The power of the retweet

Re-tweeting is simply re-posting somebody else’s tweet. Not only will you be showing them some twitter love, but you will also be massaging their ego. It is an extremely powerful and effective way of attracting their attention. Double-up with a tweet in response to them and, with any luck, they’ll send some love back.

Apart from opening the door for them to reciprocate your gesture, you can also be sure that when you retweet intelligently, you will have a devoted follower for life and somebody who is much easier to convert into a serious prospect.

Just be careful not to retweet things too often, or you’ll be taken with a pinch of salt. Also, think about your other followers – do they really want to read what you’re about to retweet? If not, don’t hit the button! A reply to someone alone can be just as powerful.

Email list = prospect

Your follower only becomes a prospect when you have their permission to stay in touch with them regularly, and their email address by which to do so. One great way to get a large amount of relevant contact details in one go is to create a freebie. It could be an eBook going over some key industry problems, or even a link to some free useful software. The greater the value attached to the freebie, the better your success rates will be.

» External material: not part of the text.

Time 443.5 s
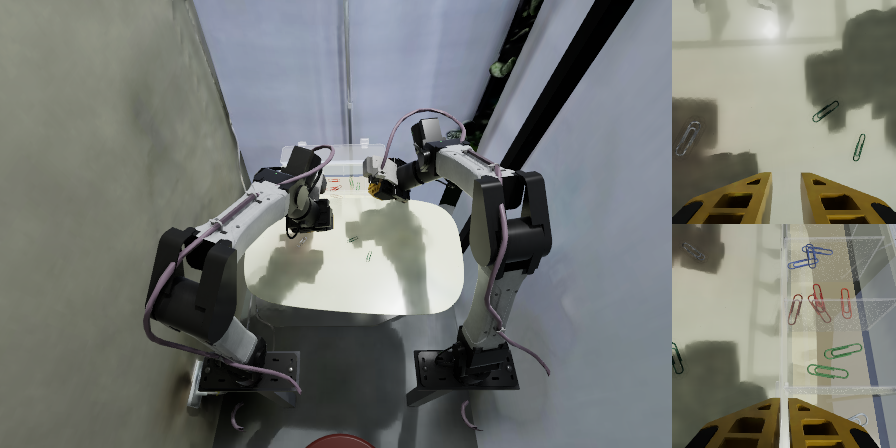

A word of caution: once they are on your email list, don’t bombard them with generic, ‘salesy’ messages or all of your hard work will be ruined. Instead, continue to deliver value by giving out small, valuable nuggets of information that might help them, but that leave them wanting more. You can occasionally promote special offers and low prices, but the whole idea is to get your prospect to decide that they want to buy from you over time, rather than trying to force them to buy then and there. The moment they make that decision, they move to your list of customers, and your continued insights and customer service keep them there.

Use the right tool for the job

Don’t forget to move the connection on from Twitter to LinkedIn – it’s important to keep up-to-date with the goings on in their business life in order to know when you’ll be able to help them. Twitter is a greater way to gauge the type of person they are and make first contact, with LinkedIn the perfect platform upon which to move the relationship on once you’ve already spoken a few times.

To improve the quality of your leads, you can nurture them one-by-one through your social channels. This of course takes time, but by building relationships with the right people, you’ll have a far higher rate of success than with your usual prospects and clients. After all, decision makers receive hundreds of emails a day, but not so many replies to their tweets. Spark up that conversation, ask for their LinkedIn and, before you know it, you’ll be able to tell the gatekeeper that they’re expecting your call.

If they feel like they know and trust you on some sort of personal level, you’ll be the first person they come to if they need your services on a business level, too. They’ll also be highly likely to recommend you to friends and clients, which is priceless in the sales world.